Spirit of North, Minson inspire end of WA Shield drought

John Townsend


Spare a thought for Marcus North.


The elegant left-hander played 111 Sheffield Shield matches for Western Australia, 40 as captain, during a time that his team was a perennial bridesmaid in the world’s premier domestic competition. North’s debut match was the first played by WA after they had won the 1998-99 shield final and expectation were ever-present about the State’s golden era extending for the foreseeable future.


It was also the first game I covered for The West Australian after being appointed chief cricket writer.

But far from success continuing to flow to the west, we both spent the entirety of our careers trying in vain to reach the elusive grail of shield glory. North’s last match was in 2013-14 when WA finally reached the shield final but were stymied by their own nerves, rain and a pitch at Manuka Oval as dry and unchanging as the Hume Highway that took the celebrating NSW back to Sydney.


In between those two games, he was a key member of a team that occasionally threatened and often flattered but never came close to replicating the lustre of his immediate predecessors. North, Adam Voges and Shaun Marsh were the only three players to make at least 100 appearances between WA’s last shield win and the current match at the WACA Ground that will finally end the 23-year drought.


Voges had a brilliant playing career with records in numerous captaincy, runs, catches and wins categories but, like North, his goal to win a shield never arrived. That disappointment should vanish today when the team he coaches goes one better than the team he captained in Canberra and a year later in Hobart when WA were again kneecapped at a venue prepared to benefit the home team.

Marsh played in both those finals as part of his own brilliant career and is about to join his father Geoff in the select group of WA captains to hold up the shield trophy after a final. The others are Dennis Lillee, Graeme Wood and Marsh’s first captain Tom Moody.


Voges’ coaching success will take him past Mike Veletta, Moody and Justin Langer, who also had outstanding playing careers. The WACA also imported coaches Mickey Arthur and Lachie Stevens whose tenures were short but notable for the emergence of influential players.


And it is quite possible that Stevens’ departure, after the ill-fated Champions League tour of South Africa in late 2012, was the catalyst for this week’s glory.
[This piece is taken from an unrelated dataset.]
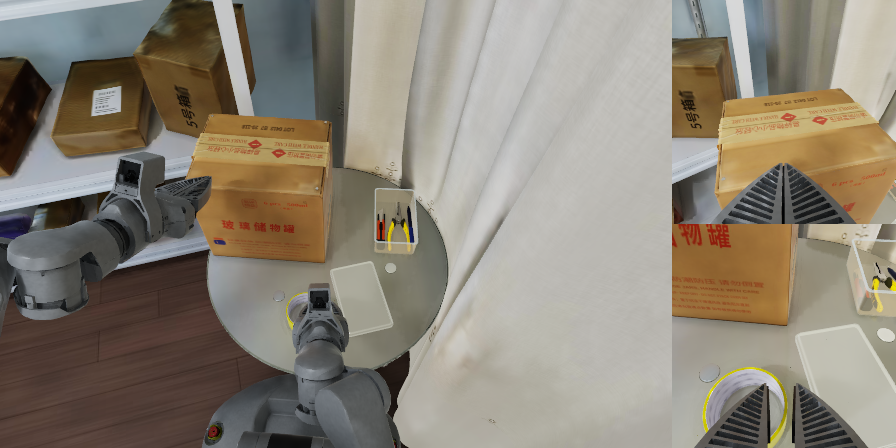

Langer replaced Stevens and it was his tough love approach, and focus on promoting young talent and working it hard, that laid the foundations for the success of the modern era.


That success includes the Scorchers winning four Big Bash League titles, WA being a perennial challenger and regular winner in the one-day competition and now, after 23 long dry years, Sheffield Shield champions.


North is no longer in the WA team but his spirit, like that of SportFM stalwart Colin Minson, who did not live to see the drought end, remains.